Has the KDE Social/Semantic Desktop been worth the hassle to anyone?
Kevin Krammer
krammer at kde.org
Sun Nov 18 10:52:58 GMT 2012
On Sunday, 2012-11-18, Duncan wrote:
> It ends up being a distro QA issue, but really, the problem is above the
> distro. I've seen at least one kde dev mention that had they known about
> mysql when they chose it as the first "stable" backend, what they know
> about it now, the choice may well have been different, even tho the
> reason mysql was first was because it was more ready than the others
> (sqlite, the newer default, wasn't properly thread-safe at the time, work
> had to be done to make it so, postgresql has AFAIK remained
> "experimental" the whole time, I'm not sure why, but it apparently has
> issues that aren't easy to fix, virtuoso was AFAIK very new and kde was
> the first big project to use it like that...).
SQLite has always been thread-safe but it used (and I think still uses) a
global lock do achieve that, meaning all access has to be serialized (one
after the other). The other engines can do concurrent access if the operations
are independent enough.
So it is more a matter of throughput than correctness.
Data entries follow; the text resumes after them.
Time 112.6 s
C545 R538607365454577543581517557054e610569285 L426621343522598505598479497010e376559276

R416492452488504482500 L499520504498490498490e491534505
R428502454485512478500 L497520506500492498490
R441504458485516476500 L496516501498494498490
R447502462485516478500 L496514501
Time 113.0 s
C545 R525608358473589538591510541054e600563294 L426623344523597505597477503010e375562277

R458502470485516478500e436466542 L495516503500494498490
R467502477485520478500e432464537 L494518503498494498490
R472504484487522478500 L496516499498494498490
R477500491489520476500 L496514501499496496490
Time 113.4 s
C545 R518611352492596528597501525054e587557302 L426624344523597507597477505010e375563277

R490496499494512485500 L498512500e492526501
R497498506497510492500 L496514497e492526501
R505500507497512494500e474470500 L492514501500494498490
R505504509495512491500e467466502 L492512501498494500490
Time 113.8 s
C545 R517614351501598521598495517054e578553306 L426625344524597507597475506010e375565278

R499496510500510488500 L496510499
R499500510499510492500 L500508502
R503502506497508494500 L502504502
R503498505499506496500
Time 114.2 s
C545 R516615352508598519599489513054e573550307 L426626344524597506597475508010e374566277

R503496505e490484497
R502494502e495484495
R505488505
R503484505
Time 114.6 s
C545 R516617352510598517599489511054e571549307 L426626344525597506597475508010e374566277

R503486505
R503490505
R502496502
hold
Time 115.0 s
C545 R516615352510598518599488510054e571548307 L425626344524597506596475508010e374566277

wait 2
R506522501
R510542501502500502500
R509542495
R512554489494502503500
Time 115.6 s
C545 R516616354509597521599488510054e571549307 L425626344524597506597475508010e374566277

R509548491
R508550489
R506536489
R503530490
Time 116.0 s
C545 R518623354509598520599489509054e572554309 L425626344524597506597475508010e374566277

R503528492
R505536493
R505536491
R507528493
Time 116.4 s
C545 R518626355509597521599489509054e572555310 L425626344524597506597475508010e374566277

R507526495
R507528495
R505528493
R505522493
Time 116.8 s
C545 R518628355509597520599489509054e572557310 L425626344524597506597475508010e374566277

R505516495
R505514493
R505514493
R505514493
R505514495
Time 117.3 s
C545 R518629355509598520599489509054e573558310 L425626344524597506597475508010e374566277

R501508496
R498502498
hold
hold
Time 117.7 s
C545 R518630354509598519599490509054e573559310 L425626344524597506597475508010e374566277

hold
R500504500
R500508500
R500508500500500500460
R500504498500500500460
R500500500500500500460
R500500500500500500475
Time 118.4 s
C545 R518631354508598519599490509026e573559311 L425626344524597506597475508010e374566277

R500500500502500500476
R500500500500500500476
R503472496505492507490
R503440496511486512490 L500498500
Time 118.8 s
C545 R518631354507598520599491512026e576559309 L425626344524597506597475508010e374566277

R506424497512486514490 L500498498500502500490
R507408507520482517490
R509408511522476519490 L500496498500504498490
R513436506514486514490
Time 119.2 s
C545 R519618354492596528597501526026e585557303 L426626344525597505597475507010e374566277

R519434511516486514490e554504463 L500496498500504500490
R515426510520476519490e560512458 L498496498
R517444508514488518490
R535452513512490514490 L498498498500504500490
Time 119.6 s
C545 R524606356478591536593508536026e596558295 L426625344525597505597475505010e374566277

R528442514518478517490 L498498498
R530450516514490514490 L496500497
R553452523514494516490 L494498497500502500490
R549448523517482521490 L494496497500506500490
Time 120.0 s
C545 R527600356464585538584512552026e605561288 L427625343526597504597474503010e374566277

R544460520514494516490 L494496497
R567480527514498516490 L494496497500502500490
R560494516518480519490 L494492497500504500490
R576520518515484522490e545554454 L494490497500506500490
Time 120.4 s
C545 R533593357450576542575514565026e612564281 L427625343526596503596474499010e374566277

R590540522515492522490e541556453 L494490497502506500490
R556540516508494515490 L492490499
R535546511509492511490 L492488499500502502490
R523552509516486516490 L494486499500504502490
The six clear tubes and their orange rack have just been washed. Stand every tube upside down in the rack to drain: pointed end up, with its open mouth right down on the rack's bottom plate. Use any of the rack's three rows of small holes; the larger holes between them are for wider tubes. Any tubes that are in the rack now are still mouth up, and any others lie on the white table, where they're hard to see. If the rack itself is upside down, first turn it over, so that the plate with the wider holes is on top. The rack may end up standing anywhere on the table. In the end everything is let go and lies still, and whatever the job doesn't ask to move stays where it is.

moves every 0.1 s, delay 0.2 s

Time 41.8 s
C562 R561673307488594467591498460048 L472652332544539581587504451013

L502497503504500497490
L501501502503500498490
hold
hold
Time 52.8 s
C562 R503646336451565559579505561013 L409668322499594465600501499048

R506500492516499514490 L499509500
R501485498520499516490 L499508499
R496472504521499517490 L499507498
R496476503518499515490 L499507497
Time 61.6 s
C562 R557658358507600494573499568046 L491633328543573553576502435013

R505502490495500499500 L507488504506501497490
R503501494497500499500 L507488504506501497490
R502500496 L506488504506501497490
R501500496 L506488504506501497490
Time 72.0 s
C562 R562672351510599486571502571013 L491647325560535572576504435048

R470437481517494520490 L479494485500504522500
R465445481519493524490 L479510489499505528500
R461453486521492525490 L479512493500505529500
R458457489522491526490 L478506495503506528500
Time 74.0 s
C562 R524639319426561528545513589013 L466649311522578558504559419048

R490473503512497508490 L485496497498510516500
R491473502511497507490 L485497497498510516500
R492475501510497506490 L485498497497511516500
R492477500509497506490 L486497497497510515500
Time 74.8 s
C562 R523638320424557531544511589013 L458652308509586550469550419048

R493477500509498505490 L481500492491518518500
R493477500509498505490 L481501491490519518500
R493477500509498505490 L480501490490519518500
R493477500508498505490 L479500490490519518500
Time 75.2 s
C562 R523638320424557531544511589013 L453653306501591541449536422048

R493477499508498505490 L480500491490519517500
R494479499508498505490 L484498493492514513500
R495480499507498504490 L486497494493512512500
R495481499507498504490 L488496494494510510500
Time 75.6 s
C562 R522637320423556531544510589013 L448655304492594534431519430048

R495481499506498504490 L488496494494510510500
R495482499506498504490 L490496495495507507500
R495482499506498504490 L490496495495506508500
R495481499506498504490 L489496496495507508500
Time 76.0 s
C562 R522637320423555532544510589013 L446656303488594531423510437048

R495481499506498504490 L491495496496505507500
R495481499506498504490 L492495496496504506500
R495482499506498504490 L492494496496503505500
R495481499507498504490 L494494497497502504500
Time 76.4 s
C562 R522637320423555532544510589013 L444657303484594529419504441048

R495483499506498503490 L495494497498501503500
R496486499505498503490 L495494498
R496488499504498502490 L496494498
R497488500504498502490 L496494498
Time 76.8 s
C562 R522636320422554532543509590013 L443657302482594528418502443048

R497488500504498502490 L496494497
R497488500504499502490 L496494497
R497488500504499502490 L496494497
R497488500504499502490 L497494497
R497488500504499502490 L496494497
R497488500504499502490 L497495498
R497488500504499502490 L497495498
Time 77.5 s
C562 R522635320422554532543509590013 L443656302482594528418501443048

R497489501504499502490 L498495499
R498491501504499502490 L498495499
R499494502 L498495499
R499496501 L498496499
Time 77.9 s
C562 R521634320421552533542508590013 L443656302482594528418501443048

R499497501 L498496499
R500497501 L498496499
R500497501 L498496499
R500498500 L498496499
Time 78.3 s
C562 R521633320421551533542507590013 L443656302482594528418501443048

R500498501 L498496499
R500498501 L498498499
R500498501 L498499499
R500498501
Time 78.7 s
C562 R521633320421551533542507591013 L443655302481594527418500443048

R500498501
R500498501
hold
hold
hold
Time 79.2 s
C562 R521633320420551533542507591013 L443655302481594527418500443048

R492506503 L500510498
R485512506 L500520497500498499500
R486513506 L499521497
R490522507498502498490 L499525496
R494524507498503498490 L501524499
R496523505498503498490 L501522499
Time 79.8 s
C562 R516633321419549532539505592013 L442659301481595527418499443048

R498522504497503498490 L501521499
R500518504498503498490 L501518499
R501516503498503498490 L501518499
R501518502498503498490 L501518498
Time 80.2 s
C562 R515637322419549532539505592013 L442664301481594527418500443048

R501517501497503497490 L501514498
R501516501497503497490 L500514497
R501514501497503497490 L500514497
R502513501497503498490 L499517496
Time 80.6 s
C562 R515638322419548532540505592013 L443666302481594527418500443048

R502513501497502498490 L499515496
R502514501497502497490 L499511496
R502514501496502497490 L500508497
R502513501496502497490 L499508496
Virtuoso would be a very obvious choice for an Akonadi setup running as part
of a KDE setup, however when last tried it or rather its SQL driver still
wasn't up to the job.
> For this and other similar reasons, had they the chance to do it over
> again, had they known about all these mysql complications, they'd have
> likely waited until sqlite got its thread-safe updates that have allowed
> it to be the new default.
As far as I know the default has remained unchanged as far as upstream is
concerned. Naturally any party in the chain from software vendor to user could
have decided to use a different default and if so has have taken care to ensure
a proper migration path.
> But, there's another wrench thrown into the works for akonadi and mysql
> as well. Unlike most of the rest of kde, where system defaults don't
> normally get written to the user config, only changes FROM the system
> defaults, in the akonadi case, it writes the backend used into the user
> configuration as well.
This is true for KDE programs because of their use of KDE's config handling
framework KConfig. Akonadi, not being a KDE application, doesn't have access to
that and the Qt configuration handling system, QSettings, doesn't have that
capability.
> Which creates a problem, because normally, system upgrades don't touch
> the user's home dir or the user configuration details stored therein. So
> guess what. When the upstream and most distros default switched to the
> now ready sqlite backend, many users continued using the old mysql
> backend, along with its more complicated issues, because the backend
> choice is written into the user's own configuration, even if they never
> changed it from the system default. So the system default changes, but
> the user specified configuration doesn't change with it. Normally that's
> a good thing, because the user specified configuration was a change FROM
> the default, thus something the user did deliberately. Unfortunately in
> this case...
If a switch in default backend would have to propagate to the user
installations, this would require some changes in the user home directories as
well (moving stuff from one database to another).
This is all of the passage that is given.